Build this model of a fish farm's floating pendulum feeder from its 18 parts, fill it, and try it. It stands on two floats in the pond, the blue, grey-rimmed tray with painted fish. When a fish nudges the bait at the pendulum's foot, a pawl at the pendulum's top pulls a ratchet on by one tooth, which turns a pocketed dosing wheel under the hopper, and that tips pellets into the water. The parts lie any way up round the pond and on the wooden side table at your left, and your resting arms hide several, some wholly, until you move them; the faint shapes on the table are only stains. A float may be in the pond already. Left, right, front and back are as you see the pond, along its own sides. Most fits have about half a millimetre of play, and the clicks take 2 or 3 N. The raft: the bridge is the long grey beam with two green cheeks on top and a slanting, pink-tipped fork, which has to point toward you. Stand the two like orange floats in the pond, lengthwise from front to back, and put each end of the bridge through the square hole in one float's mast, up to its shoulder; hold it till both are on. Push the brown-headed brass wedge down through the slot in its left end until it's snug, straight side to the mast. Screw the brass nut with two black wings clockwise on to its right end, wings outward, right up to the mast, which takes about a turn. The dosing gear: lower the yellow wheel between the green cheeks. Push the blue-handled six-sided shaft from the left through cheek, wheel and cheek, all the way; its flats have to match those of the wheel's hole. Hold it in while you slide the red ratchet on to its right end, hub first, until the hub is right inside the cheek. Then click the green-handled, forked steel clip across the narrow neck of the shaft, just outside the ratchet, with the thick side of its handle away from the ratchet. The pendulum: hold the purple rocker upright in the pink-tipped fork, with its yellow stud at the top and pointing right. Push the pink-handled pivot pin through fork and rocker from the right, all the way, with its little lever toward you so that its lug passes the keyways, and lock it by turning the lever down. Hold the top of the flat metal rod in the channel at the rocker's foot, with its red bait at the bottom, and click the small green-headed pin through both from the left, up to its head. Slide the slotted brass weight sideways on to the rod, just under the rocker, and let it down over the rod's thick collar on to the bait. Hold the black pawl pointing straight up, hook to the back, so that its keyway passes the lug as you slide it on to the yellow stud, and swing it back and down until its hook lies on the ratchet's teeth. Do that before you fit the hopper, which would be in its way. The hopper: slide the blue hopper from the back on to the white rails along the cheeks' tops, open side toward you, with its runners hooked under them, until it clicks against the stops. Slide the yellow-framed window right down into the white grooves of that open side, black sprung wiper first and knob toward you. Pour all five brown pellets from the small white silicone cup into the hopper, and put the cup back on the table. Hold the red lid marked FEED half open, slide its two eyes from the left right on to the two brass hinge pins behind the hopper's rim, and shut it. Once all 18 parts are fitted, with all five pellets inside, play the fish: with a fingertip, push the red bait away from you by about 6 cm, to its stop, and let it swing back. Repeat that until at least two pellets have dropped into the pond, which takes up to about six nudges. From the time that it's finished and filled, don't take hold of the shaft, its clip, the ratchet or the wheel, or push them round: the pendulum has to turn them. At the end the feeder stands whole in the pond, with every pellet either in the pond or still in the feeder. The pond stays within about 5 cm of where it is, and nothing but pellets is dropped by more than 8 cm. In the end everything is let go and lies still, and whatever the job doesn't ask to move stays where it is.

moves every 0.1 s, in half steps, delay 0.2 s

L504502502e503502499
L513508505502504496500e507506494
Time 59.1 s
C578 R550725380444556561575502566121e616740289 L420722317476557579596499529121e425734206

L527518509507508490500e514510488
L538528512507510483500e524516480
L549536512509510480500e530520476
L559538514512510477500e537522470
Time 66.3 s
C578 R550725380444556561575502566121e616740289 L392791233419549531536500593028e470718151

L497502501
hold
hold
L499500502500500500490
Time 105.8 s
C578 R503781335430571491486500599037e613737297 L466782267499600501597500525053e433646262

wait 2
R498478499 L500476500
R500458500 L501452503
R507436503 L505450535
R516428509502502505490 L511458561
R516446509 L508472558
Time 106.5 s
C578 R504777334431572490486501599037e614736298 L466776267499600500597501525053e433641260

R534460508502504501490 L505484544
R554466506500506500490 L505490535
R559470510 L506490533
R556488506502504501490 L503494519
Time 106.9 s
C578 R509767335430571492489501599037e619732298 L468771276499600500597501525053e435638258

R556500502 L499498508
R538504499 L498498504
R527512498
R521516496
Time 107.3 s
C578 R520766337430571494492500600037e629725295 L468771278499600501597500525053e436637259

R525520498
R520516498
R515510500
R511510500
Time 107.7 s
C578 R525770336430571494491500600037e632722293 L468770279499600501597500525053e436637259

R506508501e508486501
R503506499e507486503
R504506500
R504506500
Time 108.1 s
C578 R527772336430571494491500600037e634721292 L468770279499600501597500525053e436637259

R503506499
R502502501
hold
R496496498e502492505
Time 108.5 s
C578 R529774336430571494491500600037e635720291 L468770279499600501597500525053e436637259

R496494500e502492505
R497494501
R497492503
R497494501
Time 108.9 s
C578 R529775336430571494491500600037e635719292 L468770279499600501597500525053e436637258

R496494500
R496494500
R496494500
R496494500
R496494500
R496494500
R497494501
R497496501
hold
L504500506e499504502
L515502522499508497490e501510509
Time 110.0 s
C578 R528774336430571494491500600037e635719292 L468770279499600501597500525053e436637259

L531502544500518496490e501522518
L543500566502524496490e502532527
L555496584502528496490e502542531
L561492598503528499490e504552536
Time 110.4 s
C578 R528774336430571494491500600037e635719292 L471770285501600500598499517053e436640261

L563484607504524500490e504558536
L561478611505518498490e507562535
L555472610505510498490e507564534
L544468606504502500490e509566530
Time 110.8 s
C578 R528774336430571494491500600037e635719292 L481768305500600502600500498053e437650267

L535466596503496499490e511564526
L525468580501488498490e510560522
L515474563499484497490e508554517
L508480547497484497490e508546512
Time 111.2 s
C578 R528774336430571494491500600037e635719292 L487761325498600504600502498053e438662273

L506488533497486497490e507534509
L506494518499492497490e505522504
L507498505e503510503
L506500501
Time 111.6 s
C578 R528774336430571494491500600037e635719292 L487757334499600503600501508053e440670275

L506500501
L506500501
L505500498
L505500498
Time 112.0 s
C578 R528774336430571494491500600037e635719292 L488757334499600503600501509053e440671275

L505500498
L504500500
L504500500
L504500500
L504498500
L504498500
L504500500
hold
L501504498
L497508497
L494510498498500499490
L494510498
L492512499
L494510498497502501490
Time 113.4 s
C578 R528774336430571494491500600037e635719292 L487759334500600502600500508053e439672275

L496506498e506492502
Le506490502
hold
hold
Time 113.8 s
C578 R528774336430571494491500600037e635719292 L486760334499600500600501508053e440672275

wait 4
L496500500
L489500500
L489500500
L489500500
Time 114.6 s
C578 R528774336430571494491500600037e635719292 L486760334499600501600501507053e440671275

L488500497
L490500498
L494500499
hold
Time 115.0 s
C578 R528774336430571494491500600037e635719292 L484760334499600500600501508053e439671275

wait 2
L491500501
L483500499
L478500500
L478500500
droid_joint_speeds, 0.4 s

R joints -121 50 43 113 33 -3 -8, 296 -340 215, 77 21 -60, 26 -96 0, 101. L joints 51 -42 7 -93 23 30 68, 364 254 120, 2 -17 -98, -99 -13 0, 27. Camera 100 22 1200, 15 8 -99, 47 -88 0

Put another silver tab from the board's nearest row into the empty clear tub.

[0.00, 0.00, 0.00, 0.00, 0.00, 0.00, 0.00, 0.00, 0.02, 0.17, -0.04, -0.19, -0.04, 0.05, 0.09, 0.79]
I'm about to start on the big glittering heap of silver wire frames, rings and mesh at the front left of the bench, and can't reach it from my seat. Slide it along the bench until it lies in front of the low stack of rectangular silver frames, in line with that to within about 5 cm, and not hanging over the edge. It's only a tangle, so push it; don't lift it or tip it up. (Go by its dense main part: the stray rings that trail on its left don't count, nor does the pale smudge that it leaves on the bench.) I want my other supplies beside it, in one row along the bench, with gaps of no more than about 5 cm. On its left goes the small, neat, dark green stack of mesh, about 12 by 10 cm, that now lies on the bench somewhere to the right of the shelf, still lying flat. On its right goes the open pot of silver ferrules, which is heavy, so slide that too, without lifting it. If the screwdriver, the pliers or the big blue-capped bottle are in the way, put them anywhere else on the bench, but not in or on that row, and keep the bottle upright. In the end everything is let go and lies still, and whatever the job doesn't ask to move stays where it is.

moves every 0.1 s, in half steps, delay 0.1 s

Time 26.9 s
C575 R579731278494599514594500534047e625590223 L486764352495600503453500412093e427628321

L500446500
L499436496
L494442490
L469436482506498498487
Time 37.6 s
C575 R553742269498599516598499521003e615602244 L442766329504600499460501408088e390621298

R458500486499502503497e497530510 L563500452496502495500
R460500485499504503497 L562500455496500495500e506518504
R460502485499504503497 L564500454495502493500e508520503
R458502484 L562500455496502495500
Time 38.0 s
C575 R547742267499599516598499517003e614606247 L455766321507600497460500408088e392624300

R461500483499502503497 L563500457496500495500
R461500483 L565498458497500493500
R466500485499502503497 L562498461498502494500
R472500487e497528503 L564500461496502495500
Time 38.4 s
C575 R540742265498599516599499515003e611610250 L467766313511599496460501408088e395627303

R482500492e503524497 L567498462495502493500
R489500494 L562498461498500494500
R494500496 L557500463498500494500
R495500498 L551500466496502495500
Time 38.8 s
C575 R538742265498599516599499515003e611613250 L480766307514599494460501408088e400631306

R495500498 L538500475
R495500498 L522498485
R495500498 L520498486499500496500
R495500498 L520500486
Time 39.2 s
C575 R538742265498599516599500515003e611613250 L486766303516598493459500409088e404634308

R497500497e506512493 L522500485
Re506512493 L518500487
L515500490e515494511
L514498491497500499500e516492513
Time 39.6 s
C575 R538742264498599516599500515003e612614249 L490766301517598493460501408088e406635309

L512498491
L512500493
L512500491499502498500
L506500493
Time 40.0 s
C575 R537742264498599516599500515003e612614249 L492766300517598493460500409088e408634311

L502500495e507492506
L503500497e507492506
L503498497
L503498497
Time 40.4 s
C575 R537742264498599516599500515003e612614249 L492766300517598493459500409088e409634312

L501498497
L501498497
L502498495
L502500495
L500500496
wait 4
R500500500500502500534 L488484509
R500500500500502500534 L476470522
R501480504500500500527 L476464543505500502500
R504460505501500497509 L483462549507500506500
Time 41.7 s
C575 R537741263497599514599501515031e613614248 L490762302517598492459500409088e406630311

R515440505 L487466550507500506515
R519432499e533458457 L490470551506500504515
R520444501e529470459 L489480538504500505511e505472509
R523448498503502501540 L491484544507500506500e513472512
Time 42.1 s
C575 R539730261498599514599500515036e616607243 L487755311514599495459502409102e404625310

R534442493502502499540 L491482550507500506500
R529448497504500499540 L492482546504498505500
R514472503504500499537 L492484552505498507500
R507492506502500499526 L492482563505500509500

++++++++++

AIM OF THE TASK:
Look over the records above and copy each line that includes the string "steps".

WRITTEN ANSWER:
moves every 0.1 s, in half steps, delay 0.2 s
moves every 0.1 s, in half steps, delay 0.1 s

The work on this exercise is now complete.